Slip-and-fall and driving
The icy, slippery surface can be dangerous when walking or running outside, just as well as when driving during winter.
During heavy snowstorms, it is highly advised to stay inside until roads and sidewalks are properly cleared. However, if you do have to leave the safety of your home, make sure to have appropriate footwear - warm shoes or boots with good tread for traction. If you can, spread sand or rock salt on the areas around your home to improve traction.
Always pace yourself, take slower and shorter steps on the slippery road. If you feel yourself falling anyway, do not fight it; try to always land on your side or bottom to avoid serious back or head injuries.
Driving is another potentially hazardous activity in the winter. Driving too fast for the weather conditions and not leaving enough braking distance between cars are the most common reasons for car accidents during the winter.
Avoid changing lanes too quickly or cutting people off. Do not rush; take plenty of time to get to your destination. Always check to ensure your car has properly functioning brakes and charged battery, as well as sufficient fluid levels.
Winter and snow sports injuries
Injuries common to winter sports that relate to cold and slippery conditions include sprains, strains, dislocations, head and back injuries, frostbite, and fractions. Fortunately, the majority of these sport-related injuries are preventable.

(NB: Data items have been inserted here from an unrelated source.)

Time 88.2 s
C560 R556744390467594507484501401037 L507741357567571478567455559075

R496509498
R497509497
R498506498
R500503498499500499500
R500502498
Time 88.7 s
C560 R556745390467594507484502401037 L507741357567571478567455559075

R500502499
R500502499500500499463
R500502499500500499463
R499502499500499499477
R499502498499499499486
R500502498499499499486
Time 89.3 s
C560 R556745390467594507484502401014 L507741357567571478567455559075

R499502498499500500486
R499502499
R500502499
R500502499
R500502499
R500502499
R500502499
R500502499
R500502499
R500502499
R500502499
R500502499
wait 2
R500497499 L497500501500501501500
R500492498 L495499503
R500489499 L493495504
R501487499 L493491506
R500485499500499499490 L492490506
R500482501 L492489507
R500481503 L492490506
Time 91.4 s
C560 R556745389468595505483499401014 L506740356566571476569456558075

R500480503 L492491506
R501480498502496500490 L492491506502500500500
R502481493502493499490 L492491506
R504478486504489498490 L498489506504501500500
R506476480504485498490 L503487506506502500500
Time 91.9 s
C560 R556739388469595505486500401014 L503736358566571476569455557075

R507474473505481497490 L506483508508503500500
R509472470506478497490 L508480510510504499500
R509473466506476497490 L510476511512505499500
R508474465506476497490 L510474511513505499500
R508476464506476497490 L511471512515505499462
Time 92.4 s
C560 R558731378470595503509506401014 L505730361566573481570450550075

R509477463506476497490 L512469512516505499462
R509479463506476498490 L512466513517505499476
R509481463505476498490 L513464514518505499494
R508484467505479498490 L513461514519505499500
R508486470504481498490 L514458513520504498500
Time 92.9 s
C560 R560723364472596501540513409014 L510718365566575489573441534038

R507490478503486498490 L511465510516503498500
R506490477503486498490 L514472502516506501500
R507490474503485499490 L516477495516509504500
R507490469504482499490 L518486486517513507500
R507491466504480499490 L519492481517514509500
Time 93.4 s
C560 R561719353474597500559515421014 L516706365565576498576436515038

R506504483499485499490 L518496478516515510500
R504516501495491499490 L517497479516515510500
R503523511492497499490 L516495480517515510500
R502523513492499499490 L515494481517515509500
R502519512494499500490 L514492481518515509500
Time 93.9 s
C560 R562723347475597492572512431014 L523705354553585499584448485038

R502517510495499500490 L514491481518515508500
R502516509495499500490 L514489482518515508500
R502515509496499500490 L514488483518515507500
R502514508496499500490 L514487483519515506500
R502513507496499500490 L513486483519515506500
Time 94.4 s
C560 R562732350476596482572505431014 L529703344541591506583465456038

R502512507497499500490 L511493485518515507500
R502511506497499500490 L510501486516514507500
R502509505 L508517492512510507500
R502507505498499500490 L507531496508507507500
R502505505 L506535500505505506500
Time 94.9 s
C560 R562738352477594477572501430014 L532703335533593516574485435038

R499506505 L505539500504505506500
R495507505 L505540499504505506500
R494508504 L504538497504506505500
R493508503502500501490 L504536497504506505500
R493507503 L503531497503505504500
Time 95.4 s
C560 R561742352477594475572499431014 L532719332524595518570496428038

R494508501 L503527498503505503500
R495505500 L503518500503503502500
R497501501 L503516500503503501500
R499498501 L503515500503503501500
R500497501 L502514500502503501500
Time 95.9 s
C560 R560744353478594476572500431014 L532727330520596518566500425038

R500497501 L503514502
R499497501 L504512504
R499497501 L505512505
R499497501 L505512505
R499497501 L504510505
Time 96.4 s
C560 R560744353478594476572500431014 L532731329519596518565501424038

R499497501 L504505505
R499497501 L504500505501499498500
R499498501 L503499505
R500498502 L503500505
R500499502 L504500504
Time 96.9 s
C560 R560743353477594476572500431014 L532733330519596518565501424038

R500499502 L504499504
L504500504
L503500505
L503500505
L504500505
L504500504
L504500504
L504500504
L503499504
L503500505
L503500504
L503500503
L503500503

To enjoy your favourite winter sport completely injury-free, follow these few safety tips:
- The biggest secret to preventing sport-related injuries is the warm-up. Always ensure your muscles are properly warmed up before winter activities as well.
- It is very important to wear the correct protective gear – including goggles, helmets, scarves, gloves and padding. Proper footwear is also essential for your balance; in addition it has an important role in supporting your ankles. Check your gear and equipment before practicing in any sport to reduce the risk of injury.
- Always take a lesson (or two) from qualified instructors. Professional lessons will not only make you more confident, but will also include learning how to fall correctly, which can significantly decrease the risk of severe injury.
- As always when it comes to sport, one of the most important things is to hydrate. Drink plenty of water before, during and after outdoor winter activities as well.
- Last, but not least, try never to participate alone in a winter sport.